Southeast US braces for Hurricane Matthew
FLORIDA, United States (AP) — People boarded up beach homes, schools closed and officials ordered large-scale evacuations along the East Coast yesterday as Hurricane Matthew tore through the Bahamas and took aim at Florida, where the governor warned the state could be facing its “biggest evacuation ever”.
Governor Rick Scott said he didn’t know how many people would be ordered to leave the coastline because it is left up to individual counties. So far, only Brevard and Martin counties have issued mandatory evacuation orders.
“When you look at this storm as it goes along the East Coast, we’re going to have to prepare every county, so it could be the biggest evacuation ever. Every county is focused on it though. We’ve been working on it even before today,” Scott said.
Matthew was a dangerous and life-threatening category 3 storm with sustained winds of 120 mph yesterday, and it was expected to be very near Florida’s Atlantic coast by this evening. It could become the first major hurricane to blow ashore in the US since Wilma slashed across Florida in 2005.
At least 11 deaths in the Caribbean have been blamed on the storm.
In South Carolina, traffic was bumper-to-bumper as people fled on Interstate 26, the main artery out of Charleston. Gasoline was hard to come by, with at least half a dozen stations along the coast out of fuel and long lines at others.

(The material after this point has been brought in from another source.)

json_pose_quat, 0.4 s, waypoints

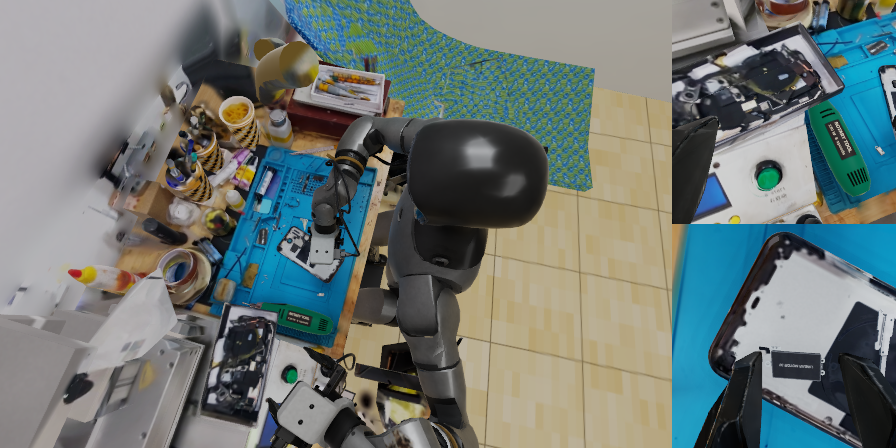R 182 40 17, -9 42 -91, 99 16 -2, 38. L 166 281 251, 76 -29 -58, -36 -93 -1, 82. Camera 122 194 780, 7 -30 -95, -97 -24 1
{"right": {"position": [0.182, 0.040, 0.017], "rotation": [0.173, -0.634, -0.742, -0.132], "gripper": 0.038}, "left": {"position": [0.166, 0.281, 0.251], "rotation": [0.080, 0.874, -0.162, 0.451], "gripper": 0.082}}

Storm shutters were closed on a number of palatial homes overlooking Charleston’s Civil War-era Battery along the water. Carriage tours made their way down streets that were largely empty of traffic.
In Florida, theme parks such as Walt Disney World watched the storm closely and Sea World told customers to anticipate altered hours.
“If you’re able to go early, leave now,” Scott urged.
The National Hurricane Center in Miami said Matthew — at one point a fierce category 5 — will remain a powerful storm at least through tonight as it nears Florida. The Hurricane Center said fluctuation in intensity was expected as the storm crawls up the East Coast.
Forecasters said there was a danger of life-threatening storm surge inundation along Florida’s east coast, much of which was under a hurricane watch or warning.
“When a hurricane is forecast to take a track roughly parallel to a coastline, as Matthew is forecast to do from Florida through South Carolina, it becomes very difficult to specify impacts at any one location,” said senior hurricane specialist Lixion Avila.
President Barack Obama was briefed on the federal government’s preparation at the Federal Emergency Management Agency’s (FEMA) headquarters in Washington.
“If you get an evacuation order, just remember that you can always rebuild, you can always repair property, we cannot restore a life if it is lost,” Obama said.
FEMA deployed personnel to Florida, Georgia, South Carolina and North Carolina, where states of emergency have been declared. The agency is also positioning commodities and other supplies at Fort Bragg in North Carolina and in Albany, Georgia.
South Carolina Governor Nikki Haley announced plans starting yesterday afternoon to evacuate a quarter million people — not including tourists — from the coast.
Haley said 315 buses were dispatched to two major coastal counties to help with evacuations. The National Guard and other law enforcement agents are mobilised, ready to ensure an orderly evacuation.
“We ask everybody to please be safe,” Haley said, warning those thinking of staying put that they could be risking the life of a law enforcement officer if they had to be rescued later.
Government officials are worried about complacency, especially in South Florida, which hasn’t seen a major hurricane — a category 3 or higher — in 11 years.